Since I have no news, I thought I'd compare my review with two published reviews of the movie "Inception," which to date has $261.8 million in ticket sales at movie theaters.

Shawn Levy, The Oregonian: Grade A. A deeply dazzling and immense film about a team of mind-explorers trying to implant an idea in a subject's heavily guarded subconscious. Filled with logical puzzles, jaw-dropping action and audacious visuals, it's the brainchild of Christopher Nolan's "Memento" and one of his special-effects movies. Superb....

“Memento” on the scale of “The Dark Knight”: Dense, operatic, thrilling, puzzling, vexing and utterly, utterly brilliant. A man adept at stealing secrets from people while they dream must reverse his process and plant an idea in someone’s head -- and risk his own sanity in the process. It’s a metaphor for moviemaking, of course, with its dreams-within-dreams-within-dreams (it actually goes much deeper....). But it’s also a mournful and nervy depiction of a man driven by loss and guilt and fear. Leonardo DiCaprio seems still in “Shutter Island” mode, which isn’t a bad thing. But a wonderful supporting cast gives it brightness and lift. And writer-director Christopher Nolan’s visual ideas, pacing and audacity mesmerize.

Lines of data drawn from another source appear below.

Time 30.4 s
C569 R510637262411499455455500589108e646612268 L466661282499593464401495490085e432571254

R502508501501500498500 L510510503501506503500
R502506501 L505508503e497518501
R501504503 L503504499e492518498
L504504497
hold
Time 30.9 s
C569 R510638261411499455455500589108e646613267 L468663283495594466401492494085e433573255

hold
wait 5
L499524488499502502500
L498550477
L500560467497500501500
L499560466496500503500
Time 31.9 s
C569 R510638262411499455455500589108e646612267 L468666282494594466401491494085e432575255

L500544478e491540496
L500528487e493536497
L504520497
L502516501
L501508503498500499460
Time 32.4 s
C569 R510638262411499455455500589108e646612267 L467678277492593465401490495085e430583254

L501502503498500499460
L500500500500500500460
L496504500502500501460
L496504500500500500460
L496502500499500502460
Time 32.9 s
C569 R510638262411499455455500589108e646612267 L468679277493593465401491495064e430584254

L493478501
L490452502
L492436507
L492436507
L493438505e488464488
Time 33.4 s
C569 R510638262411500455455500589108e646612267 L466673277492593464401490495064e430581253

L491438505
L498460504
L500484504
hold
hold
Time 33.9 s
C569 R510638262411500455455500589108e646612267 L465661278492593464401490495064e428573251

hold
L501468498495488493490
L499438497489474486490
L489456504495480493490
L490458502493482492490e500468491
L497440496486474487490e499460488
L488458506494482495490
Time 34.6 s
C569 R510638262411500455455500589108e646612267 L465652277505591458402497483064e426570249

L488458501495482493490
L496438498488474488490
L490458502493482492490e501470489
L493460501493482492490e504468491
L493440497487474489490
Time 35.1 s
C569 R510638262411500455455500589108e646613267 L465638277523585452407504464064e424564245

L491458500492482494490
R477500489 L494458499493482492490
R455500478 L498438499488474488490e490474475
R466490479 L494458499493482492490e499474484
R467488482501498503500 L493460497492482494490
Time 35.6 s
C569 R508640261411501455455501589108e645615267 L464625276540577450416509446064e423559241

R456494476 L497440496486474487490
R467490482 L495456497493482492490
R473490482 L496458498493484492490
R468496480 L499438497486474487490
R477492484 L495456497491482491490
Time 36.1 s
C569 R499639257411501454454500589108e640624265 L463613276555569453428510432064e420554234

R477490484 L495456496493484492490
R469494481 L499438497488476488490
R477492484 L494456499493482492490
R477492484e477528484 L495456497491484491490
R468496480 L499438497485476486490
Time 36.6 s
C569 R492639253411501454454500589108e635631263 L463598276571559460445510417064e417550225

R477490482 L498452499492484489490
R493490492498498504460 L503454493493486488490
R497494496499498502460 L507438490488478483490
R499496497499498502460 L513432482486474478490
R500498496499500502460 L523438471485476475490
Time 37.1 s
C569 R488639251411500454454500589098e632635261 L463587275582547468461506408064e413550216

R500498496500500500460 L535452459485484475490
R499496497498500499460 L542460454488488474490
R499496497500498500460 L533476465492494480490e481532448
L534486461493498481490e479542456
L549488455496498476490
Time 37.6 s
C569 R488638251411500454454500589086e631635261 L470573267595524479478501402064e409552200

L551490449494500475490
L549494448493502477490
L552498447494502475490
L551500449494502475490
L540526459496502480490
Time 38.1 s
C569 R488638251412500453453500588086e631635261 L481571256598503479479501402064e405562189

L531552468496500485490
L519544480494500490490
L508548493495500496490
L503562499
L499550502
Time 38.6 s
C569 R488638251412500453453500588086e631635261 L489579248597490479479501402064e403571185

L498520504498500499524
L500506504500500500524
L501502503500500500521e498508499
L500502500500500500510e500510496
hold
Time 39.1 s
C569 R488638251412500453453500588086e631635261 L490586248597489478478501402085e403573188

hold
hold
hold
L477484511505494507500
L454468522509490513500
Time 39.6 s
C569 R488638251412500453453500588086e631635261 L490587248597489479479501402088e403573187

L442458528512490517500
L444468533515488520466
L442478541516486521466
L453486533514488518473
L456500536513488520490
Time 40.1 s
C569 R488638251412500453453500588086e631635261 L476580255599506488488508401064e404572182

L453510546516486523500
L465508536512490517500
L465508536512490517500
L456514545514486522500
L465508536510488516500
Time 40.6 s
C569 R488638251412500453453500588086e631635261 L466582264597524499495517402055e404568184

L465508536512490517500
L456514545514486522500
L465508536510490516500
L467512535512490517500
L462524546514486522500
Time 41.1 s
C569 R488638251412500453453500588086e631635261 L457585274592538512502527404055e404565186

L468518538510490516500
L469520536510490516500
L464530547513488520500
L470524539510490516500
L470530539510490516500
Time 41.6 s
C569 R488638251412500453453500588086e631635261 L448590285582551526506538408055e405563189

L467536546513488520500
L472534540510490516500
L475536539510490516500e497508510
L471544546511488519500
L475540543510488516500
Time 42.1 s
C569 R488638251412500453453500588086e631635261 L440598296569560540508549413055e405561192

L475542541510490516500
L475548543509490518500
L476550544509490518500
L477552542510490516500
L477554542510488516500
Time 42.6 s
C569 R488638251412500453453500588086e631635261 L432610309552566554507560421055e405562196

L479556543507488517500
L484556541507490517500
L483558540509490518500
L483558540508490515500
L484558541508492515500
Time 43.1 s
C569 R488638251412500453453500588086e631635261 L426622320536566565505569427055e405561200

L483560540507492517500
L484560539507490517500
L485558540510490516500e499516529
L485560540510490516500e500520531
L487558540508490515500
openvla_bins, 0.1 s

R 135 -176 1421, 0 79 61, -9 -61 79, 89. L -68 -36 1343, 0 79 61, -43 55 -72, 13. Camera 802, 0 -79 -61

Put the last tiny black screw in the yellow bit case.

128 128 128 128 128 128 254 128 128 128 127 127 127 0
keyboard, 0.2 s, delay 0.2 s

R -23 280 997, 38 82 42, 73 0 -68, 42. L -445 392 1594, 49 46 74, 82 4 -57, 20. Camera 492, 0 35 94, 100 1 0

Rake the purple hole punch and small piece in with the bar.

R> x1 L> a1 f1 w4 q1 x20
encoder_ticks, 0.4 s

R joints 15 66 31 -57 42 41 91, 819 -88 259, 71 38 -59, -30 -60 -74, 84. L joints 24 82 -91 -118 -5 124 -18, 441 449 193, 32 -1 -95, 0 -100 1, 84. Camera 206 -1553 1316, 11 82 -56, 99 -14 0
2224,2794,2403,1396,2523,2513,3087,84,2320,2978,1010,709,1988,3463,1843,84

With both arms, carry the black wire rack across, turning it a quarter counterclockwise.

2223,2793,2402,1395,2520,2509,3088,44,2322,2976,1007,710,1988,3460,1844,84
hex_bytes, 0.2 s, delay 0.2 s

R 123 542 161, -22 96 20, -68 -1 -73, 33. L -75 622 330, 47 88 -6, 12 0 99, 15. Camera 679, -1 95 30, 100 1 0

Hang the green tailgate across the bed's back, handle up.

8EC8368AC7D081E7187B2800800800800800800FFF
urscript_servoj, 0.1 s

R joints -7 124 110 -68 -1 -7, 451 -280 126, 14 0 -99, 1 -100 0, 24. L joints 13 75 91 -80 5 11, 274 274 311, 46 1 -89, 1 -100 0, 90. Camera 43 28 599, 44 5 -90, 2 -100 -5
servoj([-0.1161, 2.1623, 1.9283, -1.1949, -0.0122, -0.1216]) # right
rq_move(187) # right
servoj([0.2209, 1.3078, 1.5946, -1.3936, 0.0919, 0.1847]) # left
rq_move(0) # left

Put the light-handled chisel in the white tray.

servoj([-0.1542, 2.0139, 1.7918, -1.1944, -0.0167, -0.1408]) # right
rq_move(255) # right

David Denby, The New Yorker:
Christopher Nolan, the British-born director of “Memento” and of the two most recent Batman movies, appears to believe that if he can do certain things in cinema—especially very complicated things—then he has to do them. But why? To what end? His new movie, “Inception,” is an astonishment, an engineering feat, and, finally, a folly. Nolan has devoted his extraordinary talents not to some weighty, epic theme or terrific comic idea but to a science-fiction thriller that exploits dreams as a vehicle for doubling and redoubling action sequences. He has been contemplating the movie for ten years, and as movie technology changed he must have realized that he could do more and more complex things. He wound up overcooking the idea. Nolan gives us dreams within dreams (people dream that they’re dreaming); he also stages action within different levels of dreaming—deep, deeper, and deepest, with matching physical movements played out at each level—all of it cut together with trombone-heavy music by Hans Zimmer, which pounds us into near-deafness, if not quite submission. Now and then, you may discover that the effort to keep up with the multilevel tumult kills your pleasure in the movie. “Inception” is a stunning-looking film that gets lost in fabulous intricacies, a movie devoted to its own workings and to little else....

Summarizing the movie makes it sound saner than it is. For long stretches, you’re not sure whether you’re in dream or reality, which isn’t nearly as much fun as Nolan must have imagined it to be. Bizarre oddities, which complicate the puzzle but are meaningless in themselves, flash by in an instant. The actors, trying to suggest familiarity with the task of dream invasion, spin off gibberish in the most casual way. Parodies, I assume, will follow on YouTube. And the theologians of pop culture, taking a break from “The Matrix,” will analyze the over-articulate structure of “Inception” for mighty significances....

I would like to plant in Christopher Nolan’s head the thought that he might consider working more simply next time. His way of dodging powerful emotion is beginning to look like a grand-scale version of a puzzle-maker’s obsession with mazes and tropes.

Norm's review:
There are only two (small) things wrong with this movie:
(1) I didn't know what the hell was happening throughout the movie. It might not have helped that I fell asleep for a period of time during the movie, but I put the blame for that on Christopher Nolan.
(2) The movie went on FOR-EVVVV-ERRRR (148 excruciating, painfully slow minutes, to be exact).

So there you go. If you are one of the few who haven't yet seen this movie, you can believe Shawn Levy, or you can believe David Denby. Personally, I side with David Denby. (You can tell I don't get out much.)